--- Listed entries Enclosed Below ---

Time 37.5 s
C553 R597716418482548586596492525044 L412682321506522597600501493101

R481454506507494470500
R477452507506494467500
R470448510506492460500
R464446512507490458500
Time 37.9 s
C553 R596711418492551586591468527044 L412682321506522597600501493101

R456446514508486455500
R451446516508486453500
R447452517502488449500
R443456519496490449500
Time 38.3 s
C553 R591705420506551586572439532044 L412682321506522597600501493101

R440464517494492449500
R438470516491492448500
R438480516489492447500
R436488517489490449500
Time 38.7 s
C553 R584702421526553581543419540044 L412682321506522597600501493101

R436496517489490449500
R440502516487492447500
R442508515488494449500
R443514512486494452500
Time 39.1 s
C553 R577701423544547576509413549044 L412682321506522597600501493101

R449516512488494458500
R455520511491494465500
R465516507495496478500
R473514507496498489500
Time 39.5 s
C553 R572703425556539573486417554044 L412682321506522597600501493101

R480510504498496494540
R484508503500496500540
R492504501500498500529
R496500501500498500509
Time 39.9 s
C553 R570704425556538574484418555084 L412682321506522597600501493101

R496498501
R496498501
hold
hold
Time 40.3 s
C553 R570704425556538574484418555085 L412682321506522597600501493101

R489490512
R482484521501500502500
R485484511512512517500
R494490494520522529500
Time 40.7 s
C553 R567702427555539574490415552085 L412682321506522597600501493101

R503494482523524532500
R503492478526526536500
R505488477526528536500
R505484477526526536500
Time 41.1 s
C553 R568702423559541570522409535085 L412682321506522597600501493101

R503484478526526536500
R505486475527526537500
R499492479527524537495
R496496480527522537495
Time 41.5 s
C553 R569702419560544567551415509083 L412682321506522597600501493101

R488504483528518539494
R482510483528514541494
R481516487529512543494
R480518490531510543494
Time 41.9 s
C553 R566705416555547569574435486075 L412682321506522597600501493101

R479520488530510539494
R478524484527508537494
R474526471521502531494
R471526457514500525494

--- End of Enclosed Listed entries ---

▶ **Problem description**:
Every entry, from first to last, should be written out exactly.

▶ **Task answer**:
Time 37.5 s
C553 R597716418482548586596492525044 L412682321506522597600501493101

R481454506507494470500
R477452507506494467500
R470448510506492460500
R464446512507490458500
Time 37.9 s
C553 R596711418492551586591468527044 L412682321506522597600501493101

R456446514508486455500
R451446516508486453500
R447452517502488449500
R443456519496490449500
Time 38.3 s
C553 R591705420506551586572439532044 L412682321506522597600501493101

R440464517494492449500
R438470516491492448500
R438480516489492447500
R436488517489490449500
Time 38.7 s
C553 R584702421526553581543419540044 L412682321506522597600501493101

R436496517489490449500
R440502516487492447500
R442508515488494449500
R443514512486494452500
Time 39.1 s
C553 R577701423544547576509413549044 L412682321506522597600501493101

R449516512488494458500
R455520511491494465500
R465516507495496478500
R473514507496498489500
Time 39.5 s
C553 R572703425556539573486417554044 L412682321506522597600501493101

R480510504498496494540
R484508503500496500540
R492504501500498500529
R496500501500498500509
Time 39.9 s
C553 R570704425556538574484418555084 L412682321506522597600501493101

R496498501
R496498501
hold
hold
Time 40.3 s
C553 R570704425556538574484418555085 L412682321506522597600501493101

R489490512
R482484521501500502500
R485484511512512517500
R494490494520522529500
Time 40.7 s
C553 R567702427555539574490415552085 L412682321506522597600501493101

R503494482523524532500
R503492478526526536500
R505488477526528536500
R505484477526526536500
Time 41.1 s
C553 R568702423559541570522409535085 L412682321506522597600501493101

R503484478526526536500
R505486475527526537500
R499492479527524537495
R496496480527522537495
Time 41.5 s
C553 R569702419560544567551415509083 L412682321506522597600501493101

R488504483528518539494
R482510483528514541494
R481516487529512543494
R480518490531510543494
Time 41.9 s
C553 R566705416555547569574435486075 L412682321506522597600501493101

R479520488530510539494
R478524484527508537494
R474526471521502531494
R471526457514500525494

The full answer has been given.